Wanneer je klaar bent om van me te houden, ben ik hier. Ga nu naar je zusters toe. Zij hebben je ook nodig.

Ik ging het water uit en liep drijfnat het huis weer in. Zoals gewoonlijk zaten Miaka en Elizabeth naar elkaar toe gebogen met elkaar te smoezen aan de tafel, terwijl Padma toekeek, haar kin steunend op haar handen.

‘Hé,’ zei Miaka opgewekt. ‘We zaten erover te denken een nieuwe stad te zoeken, ergens waar het lekker warm is. Nog suggesties?’

‘We hoeven niet weg, hoor. Ik heb je gezegd dat ik het hier oké vind. Als we in dit tempo doorgaan met verhuizen, zijn er op een gegeven moment geen plekken meer over.’

‘En toch,’ zei Elizabeth. ‘Waar ben je naartoe gegaan, toen je die dag niet bij ons was? Was het leuk?’

Ik had het gevoel dat er een spijker door mijn hart werd geslagen. Nee, het was niet leuk geweest. Het was perfect. ‘Naar Port Clyde, een dorpje in Maine. Daar zouden we veel te veel opvallen.’

‘O.’ Elisabeth tuitte haar lippen en dacht na.

Ik keek naar de steeds groter wordende plas water rond mijn voeten. ‘Ik weet wel wat jullie aan het doen zijn.’

Miaka verstijfde. ‘Hoe bedoel je?’

‘Jullie huppen van de ene plek naar de andere in een poging me beter te maken. Dat waardeer ik, maar het helpt echt niet.’
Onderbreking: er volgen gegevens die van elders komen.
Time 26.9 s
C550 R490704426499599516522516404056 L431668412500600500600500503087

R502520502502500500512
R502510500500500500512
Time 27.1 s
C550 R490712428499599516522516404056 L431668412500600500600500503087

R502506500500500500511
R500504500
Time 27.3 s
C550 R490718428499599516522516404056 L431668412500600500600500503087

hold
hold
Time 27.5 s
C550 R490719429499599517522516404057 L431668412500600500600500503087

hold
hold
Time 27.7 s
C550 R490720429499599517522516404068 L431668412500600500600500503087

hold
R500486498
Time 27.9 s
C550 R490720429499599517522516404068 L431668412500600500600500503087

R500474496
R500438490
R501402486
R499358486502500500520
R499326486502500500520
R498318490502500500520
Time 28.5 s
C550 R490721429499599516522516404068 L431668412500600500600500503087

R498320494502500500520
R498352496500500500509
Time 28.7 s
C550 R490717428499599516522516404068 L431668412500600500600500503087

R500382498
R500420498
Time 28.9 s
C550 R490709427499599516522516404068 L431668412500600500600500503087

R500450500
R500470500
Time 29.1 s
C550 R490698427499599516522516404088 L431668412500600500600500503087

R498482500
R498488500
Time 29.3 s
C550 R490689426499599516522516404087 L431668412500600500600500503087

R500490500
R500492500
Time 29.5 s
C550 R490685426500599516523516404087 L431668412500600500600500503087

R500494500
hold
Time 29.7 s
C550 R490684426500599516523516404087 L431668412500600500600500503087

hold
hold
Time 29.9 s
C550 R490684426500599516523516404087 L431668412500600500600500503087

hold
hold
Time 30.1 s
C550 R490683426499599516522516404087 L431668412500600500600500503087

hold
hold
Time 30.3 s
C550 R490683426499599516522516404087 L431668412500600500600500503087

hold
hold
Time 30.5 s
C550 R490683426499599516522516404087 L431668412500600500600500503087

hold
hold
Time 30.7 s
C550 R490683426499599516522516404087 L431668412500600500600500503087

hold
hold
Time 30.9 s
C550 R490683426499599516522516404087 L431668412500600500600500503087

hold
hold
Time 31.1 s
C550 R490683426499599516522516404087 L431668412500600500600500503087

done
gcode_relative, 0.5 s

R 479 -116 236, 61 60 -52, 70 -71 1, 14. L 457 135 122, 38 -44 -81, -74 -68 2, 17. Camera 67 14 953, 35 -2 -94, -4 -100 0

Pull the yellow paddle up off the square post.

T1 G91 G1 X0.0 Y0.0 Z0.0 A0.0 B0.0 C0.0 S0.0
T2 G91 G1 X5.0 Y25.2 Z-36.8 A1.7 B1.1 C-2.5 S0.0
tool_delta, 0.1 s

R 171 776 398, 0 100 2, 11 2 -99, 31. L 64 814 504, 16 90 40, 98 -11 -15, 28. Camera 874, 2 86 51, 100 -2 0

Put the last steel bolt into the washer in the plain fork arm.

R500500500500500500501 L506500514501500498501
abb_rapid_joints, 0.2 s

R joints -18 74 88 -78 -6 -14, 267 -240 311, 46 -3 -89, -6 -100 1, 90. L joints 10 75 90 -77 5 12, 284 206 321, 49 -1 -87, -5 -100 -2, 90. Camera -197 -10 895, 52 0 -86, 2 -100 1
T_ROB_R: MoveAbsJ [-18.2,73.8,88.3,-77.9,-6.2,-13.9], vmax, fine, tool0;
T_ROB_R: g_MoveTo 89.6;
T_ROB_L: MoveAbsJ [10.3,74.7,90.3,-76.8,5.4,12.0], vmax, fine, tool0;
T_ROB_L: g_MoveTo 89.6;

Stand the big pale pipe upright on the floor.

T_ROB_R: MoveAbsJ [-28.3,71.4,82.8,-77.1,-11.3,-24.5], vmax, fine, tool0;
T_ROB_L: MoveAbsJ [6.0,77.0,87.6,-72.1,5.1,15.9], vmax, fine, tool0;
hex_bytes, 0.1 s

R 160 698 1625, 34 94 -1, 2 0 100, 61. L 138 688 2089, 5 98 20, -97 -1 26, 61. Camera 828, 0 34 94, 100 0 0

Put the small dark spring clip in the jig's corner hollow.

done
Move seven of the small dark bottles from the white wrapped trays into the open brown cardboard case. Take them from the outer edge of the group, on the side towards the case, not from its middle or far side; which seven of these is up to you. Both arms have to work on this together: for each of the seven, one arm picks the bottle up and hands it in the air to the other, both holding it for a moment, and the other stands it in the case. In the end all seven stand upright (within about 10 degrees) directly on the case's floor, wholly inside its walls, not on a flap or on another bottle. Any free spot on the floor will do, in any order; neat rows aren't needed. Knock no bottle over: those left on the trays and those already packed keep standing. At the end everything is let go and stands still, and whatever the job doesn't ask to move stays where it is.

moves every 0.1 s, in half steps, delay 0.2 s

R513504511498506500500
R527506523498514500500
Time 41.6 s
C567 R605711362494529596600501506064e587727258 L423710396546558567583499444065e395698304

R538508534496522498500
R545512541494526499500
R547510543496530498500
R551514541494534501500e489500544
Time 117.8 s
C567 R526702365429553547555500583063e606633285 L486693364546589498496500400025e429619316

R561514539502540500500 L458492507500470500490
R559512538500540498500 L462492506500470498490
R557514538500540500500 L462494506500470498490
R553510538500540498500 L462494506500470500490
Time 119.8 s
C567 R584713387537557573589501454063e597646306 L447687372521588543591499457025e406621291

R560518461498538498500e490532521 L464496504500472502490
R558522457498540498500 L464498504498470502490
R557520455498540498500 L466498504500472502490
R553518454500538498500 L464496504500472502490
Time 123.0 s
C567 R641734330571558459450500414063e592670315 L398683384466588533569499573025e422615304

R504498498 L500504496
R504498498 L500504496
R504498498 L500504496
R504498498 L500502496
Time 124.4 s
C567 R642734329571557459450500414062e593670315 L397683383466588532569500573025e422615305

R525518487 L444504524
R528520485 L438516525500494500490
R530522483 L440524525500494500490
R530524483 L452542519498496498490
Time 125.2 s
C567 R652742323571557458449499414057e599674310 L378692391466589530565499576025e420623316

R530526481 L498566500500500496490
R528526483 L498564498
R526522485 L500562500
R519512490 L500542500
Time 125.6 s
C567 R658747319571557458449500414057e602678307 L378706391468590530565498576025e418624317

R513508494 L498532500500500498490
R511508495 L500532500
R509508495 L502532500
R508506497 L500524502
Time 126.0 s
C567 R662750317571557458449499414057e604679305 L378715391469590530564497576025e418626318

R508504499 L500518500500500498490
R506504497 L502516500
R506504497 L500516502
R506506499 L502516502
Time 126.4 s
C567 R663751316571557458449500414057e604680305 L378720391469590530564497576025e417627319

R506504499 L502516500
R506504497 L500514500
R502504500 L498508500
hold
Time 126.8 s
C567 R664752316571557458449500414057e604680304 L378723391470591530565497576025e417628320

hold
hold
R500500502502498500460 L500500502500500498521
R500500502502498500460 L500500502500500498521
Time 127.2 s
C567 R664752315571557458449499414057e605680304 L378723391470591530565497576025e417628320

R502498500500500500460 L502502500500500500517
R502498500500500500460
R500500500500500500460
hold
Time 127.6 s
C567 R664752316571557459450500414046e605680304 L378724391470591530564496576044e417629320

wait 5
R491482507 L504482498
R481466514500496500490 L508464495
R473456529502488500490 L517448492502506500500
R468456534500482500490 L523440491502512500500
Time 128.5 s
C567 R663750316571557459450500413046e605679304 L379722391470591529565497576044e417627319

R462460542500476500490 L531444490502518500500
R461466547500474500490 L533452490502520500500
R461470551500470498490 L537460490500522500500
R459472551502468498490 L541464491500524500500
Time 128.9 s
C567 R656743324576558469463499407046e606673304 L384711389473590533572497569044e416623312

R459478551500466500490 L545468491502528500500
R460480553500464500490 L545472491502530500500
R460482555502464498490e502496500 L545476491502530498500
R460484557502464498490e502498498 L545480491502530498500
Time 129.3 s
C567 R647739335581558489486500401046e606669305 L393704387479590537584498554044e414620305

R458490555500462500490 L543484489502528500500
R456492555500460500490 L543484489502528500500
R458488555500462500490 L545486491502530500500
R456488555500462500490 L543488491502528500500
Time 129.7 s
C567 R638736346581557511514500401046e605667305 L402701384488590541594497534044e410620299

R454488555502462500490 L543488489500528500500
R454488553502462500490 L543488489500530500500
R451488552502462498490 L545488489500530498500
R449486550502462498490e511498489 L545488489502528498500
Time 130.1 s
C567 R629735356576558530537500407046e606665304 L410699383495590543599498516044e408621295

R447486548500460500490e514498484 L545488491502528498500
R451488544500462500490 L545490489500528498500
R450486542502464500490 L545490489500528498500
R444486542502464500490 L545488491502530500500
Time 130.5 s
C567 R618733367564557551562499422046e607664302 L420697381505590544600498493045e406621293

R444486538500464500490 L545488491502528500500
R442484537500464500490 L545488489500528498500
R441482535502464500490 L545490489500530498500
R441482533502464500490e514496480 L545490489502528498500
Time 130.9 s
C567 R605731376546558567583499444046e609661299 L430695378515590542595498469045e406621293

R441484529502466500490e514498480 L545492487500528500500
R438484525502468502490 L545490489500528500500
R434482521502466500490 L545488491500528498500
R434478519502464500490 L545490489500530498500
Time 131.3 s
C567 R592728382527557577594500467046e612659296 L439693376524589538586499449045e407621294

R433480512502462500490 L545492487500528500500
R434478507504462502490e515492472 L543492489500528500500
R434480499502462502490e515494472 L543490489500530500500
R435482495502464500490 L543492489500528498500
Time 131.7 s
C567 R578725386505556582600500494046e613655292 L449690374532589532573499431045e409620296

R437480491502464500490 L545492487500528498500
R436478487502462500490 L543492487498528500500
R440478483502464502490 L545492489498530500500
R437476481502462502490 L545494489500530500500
Elizabeth stond op. ‘We weten gewoon niet wat we anders nog kunnen doen. Je hebt zo lang voor ons gezorgd. Nu willen we hetzelfde doen voor jou.’

Het was nogal wat dat Elizabeth dat zei, gezien haar fixatie op haar eigen comfort en geluk. Ik slaakte een zucht en dacht aan wat ik de Oceaan zojuist had beloofd. Daarom liep ik naar mijn zusters toe en omhelsde ze. ‘Het is gewoon een fase,’ zei ik tegen hen. ‘Aan alle fasen komt een eind.’

Ik dwong mezelf te glimlachen. Ik had een belofte gedaan, en ik was altijd gehoorzaam. Dat was mijn talent in dit leven, en dat talent moest ik nu weer naar boven halen.

‘Deze fase eindigt vandaag. Ik had gewoon tijd nodig om me aan te passen. Het komt goed met me.’

Die leugen kostte me enorm veel energie, maar dat gaf niet. Mijn lijf was immers onverwoestbaar.